The speech generated by H-CR must be emotionally specific. It must also be infinitely varied, yet indistinguishable from R2’s original lines. The latter is critical both for listener expectations in practice, and for adherence to canon on principle. The results must be R2-D2.
Therefore, digitally synthesizing new sounds is out of the question. The only option for creating "new" sounds is to repurpose the originals: to break R2's recordings into building blocks which can be intelligently reprocessed and reassembled. As it turns out, there is precedent for this.
I found that R2 speaks 643 lines containing ~2000 sounds across the Skywalker saga. Yet of those 2000 sounds, only ~350 of them are "original." The other 82% are repeats and variations. Of the 18% which are original, 97% can be traced back to the original trilogy, and 92% can be traced back to Episode IV alone. R2 reuses a ton of sounds… especially outside of the original trilogy. This makes sense; we reuse words all the time.
But there’s another likely reason Ben Burtt and Lucasfilm didn’t produce new R2 sound libraries for every single film: you don’t mess with perfection. Instead, the bulk of R2s speech was assembled by cutting, pasting, and post-processing samples from a small batch of original recordings.
That assembly process is what makes R2, R2. It’s a pattern of choices by the designers that define what R2 feels, how those feelings change in response to stimuli, and how R2 expresses those emotions through speech. It’s R2’s sentience, codified.

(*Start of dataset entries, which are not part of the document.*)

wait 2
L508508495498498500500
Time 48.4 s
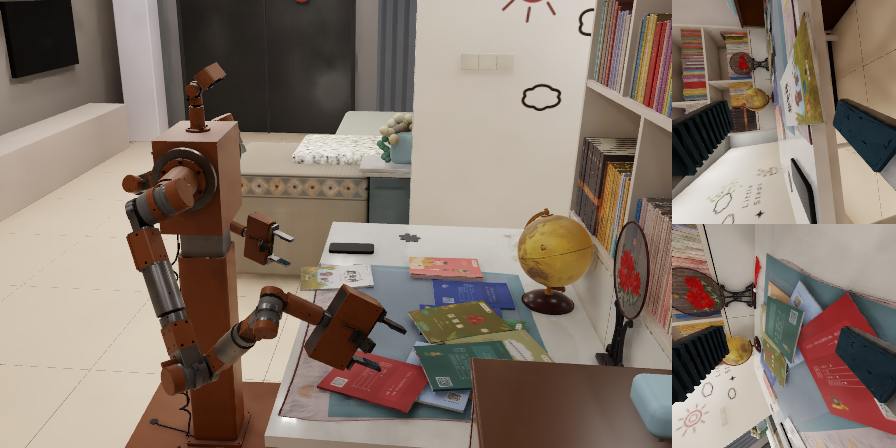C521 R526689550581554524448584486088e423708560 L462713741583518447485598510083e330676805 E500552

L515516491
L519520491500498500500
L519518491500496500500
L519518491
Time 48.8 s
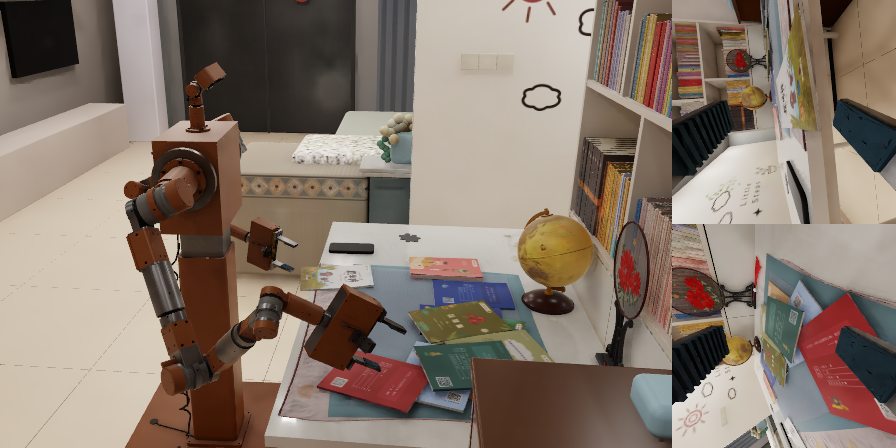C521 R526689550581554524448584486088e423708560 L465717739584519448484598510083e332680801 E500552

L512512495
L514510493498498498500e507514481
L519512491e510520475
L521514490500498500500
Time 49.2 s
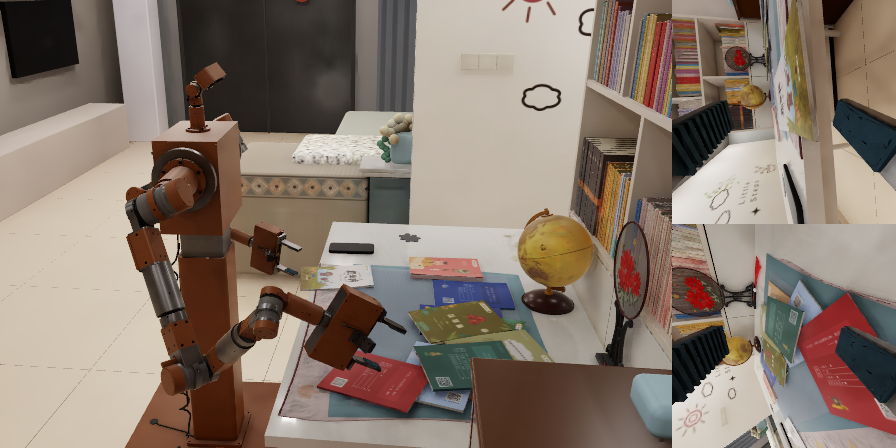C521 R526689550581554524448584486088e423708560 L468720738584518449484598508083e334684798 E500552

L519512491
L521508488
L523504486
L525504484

This is the process H-CR replicates. And in doing so, for all intents and purposes, I have created a real, sentient R2-D2.
We've established that H-CR can't synthesize new R2 sounds. The software must instead repurpose existing R2 sounds in order to generate new speech. In Chapter 2 we collect, break down, clean up, and organize the original R2 source recordings.

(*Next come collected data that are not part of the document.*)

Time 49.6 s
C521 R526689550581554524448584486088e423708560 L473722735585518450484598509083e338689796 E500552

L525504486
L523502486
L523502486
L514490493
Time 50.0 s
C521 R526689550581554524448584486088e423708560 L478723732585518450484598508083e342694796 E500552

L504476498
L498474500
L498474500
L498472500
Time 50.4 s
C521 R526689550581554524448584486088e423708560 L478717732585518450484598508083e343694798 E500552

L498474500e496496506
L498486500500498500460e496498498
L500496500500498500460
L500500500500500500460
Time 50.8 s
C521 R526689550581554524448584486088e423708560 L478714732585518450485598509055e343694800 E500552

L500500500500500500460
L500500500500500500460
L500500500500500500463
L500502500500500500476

We began from a collection of ~200 original R2 source recordings. While the lineage of these files is unknown, the recordings are in lossless WAV format and generally sound free from data compression. The files have names like gen-1, gen-2, hc-1, hc-2. We use those names later to identify the individual sounds within each file, such as Tone gen-1 and Bump hc-2.
Some of the source recordings have quality issues like hiss, pops, distortion, and reverberant room sound. These imperfections sound unpleasant on their own, and their roughness is magnified when they are played next to other, cleaner recordings.

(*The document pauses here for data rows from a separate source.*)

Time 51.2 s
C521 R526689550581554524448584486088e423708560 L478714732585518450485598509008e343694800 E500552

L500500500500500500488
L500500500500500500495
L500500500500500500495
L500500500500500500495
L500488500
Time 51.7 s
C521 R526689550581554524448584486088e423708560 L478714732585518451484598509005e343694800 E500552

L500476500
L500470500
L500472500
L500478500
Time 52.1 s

We use a combination of manual spectrograph editing and algorithmic restoration to surgically fix these recording problems on a case by case basis. To avoid over sanitizing, we only treat clearly damaged sounds. We preserve all human imperfections and enough tape hiss to match the cleaner recordings.
It’s time to organize. We start by cutting each track into shorter sounds. These sounds are categorized and color-coded based on their tonal character. The categories are:
• Bumps - Soft "boops"
• Tones - "Beeps"
• Whistles - Human whistles characterized by breathiness, usually with rising pitch at the start and descending pitch at the end
• Systles - Synthetic sounding versions of whistles
• Greets - Mumbled mechanical sounds with a series of fast tones
• Squelches - Muddy, flappy, bubbly
• Mumbles - Muffled "hmm"s
• Moans - Sad, wistful, muffled held "mmm"s
• Gasps - Raspy, struggling air intakes
• Reeos - Zipping, mechanical motors
• Lasers - Filter sweeps, pew-pews, differentiated from systoles by more harmonics and faster, more dramatic sweeps
• Chipmunks - Fast staccatos like a chipmunk laughing or chittering, differentiated from mumbles by rapidity
• Birdsongs - Clustered series of whistles, systles, and bumps
• Growls - Low, muffled, soft attack, often sweeping, sometimes ranging up higher into honkiness, differentiated from bumps by muffled and soft attack
• Alarms - Sweeping alarm sirens
• Arpeggios - Rapid tones, differentiated from birdsongs by having more dissonance and fewer whistles and sweeps
• Randoms - Miscellaneous sounds that don’t fit into the above categories
Now that each source recording has been restored and divided into categories, we are left with smaller units of sound. For additional flexibility, one final pass is made to further divide these units on long pauses. These resulting units effectively represent words in R2’s speech.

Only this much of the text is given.